How many different planes are formed? It's a multiple choice...

A) exactly one
B) exactly two
C) infinitely many
D) Cannot be determined (as more info is needed)


Can you please provide a brief explanation? Thanks!
 
I just have a quick geometry question: Points A and B lie on line j, Points C and D lie on line k, and lines j and k intersect at some point (no name is given).
How many different planes are formed? It's a multiple choice...

A) exactly one
B) exactly two
C) infinitely many
D) Cannot be determined (as more info is needed)


Can you please provide a brief explanation? Thanks!

What thoughts have you had on this problem so far? Do you know what a plane is?

Try to visualize it or draw it. Two lines intersect. Can every point in both lines be found to lie in a single plane, or are some of the points on those lines in a different plane?

Hint: how many planes did you need to make a drawing? :p
 
I get the answer to this question, but I have no idea how to slove it mathematically...
 
I get the answer to this question, but I have no idea how to slove it mathematically...

Tell us what your answer is, and what your thoughts were that led you to it.

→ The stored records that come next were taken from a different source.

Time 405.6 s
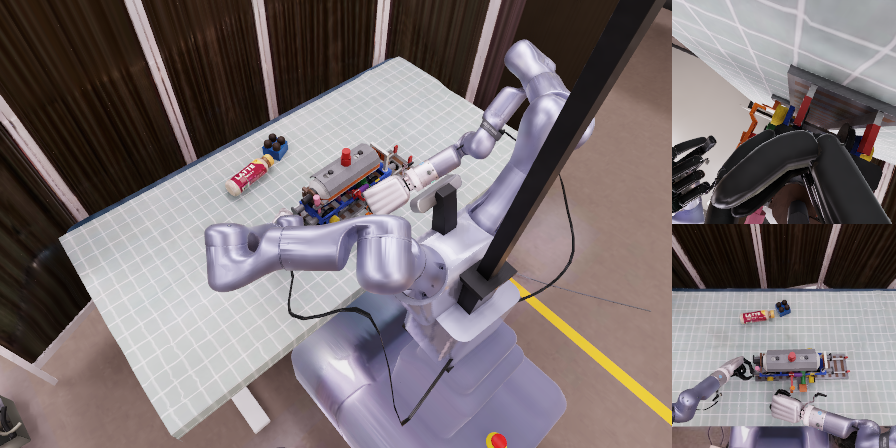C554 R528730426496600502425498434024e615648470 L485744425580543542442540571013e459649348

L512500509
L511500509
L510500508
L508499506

It's entirely possible that what you thought was a perfectly good "mathematical" solution -- mathematics is not always a matter of special knowledge and magical formulas!

But there may be a postulate or theorem you would have learned; did you have reference to such a thing as part of your thinking?

On the other hand, did you quote the problem exactly? I wouldn't expect a math question to say just "How many different planes are formed?", without saying by what!
 
Tell us what your answer is, and what your thoughts were that led you to it. It's entirely possible that what you thought was a perfectly good "mathematical" solution -- mathematics is not always a matter of special knowledge and magical formulas!

But there may be a postulate or theorem you would have learned; did you have reference to such a thing as part of your thinking?

On the other hand, did you quote the problem exactly? I wouldn't expect a math question to say just "How many different planes are formed?", without saying by what!

Line j is a line. I just assumed this meant a linear line. So then I just imagined drawing a line. Then I thought that this line has 2 arbitrary points on it that are within and on the line itself. Then I did the same thing for another line. Then I knew that the two lines intersect so I just sorta made a line of an X in my head. One line is / and the other is \ and since they cross, and each line has two arbitrary points on each line, that's what I figured the answer was.

How to describe this mathematically, I really have no clue though.
 
Tell us what your answer is, and what your thoughts were that led you to it. It's entirely possible that what you thought was a perfectly good "mathematical" solution -- mathematics is not always a matter of special knowledge and magical formulas!

But there may be a postulate or theorem you would have learned; did you have reference to such a thing as part of your thinking?

On the other hand, did you quote the problem exactly? I wouldn't expect a math question to say just "How many different planes are formed?", without saying by what!

Well, Quick isn't the OP, but I guess everything you said above applies equally well to the OP.
 
Line j is a line. I just assumed this meant a linear line. So then I just imagined drawing a line. Then I thought that this line has 2 arbitrary points on it that are within and on the line itself. Then I did the same thing for another line. Then I knew that the two lines intersect so I just sorta made a line of an X in my head. One line is / and the other is \ and since they cross, and each line has two arbitrary points on each line, that's what I figured the answer was.

How to describe this mathematically, I really have no clue though.

What you describe is essentially what j-astron suggested doing. Nothing non-mathematical about it, really, unless you were told to prove it. An intuitive understanding like this is "mathematical", just in a different sense -- and vitally important.

If you want a proof, have you learned something that says that two intersecting lines determine a plane? If not, what theorems HAVE you learned about planes?

The same goes for the OP, of course; I'm treating you as a stand-in.
 
What you describe is essentially what j-astron suggested doing. Nothing non-mathematical about it, really, unless you were told to prove it. An intuitive understanding like this is "mathematical", just in a different sense -- and vitally important.

If you want a proof, have you learned something that says that two intersecting lines determine a plane? If not, what theorems HAVE you learned about planes?

The same goes for the OP, of course; I'm treating you as a stand-in.

I am not sure what theorems I have learned about planes. The concepts of them are probably buried in my subconscious because I had to just look up what a plane actually was. I have taken algebra in the past and got as far as pre-calc in HS (a class I got a D in [I was depressed and a long story which is neither here nor there]), so I know some trig concepts as well, but it's all foggy stuff that I don't know the details of the concepts I might know.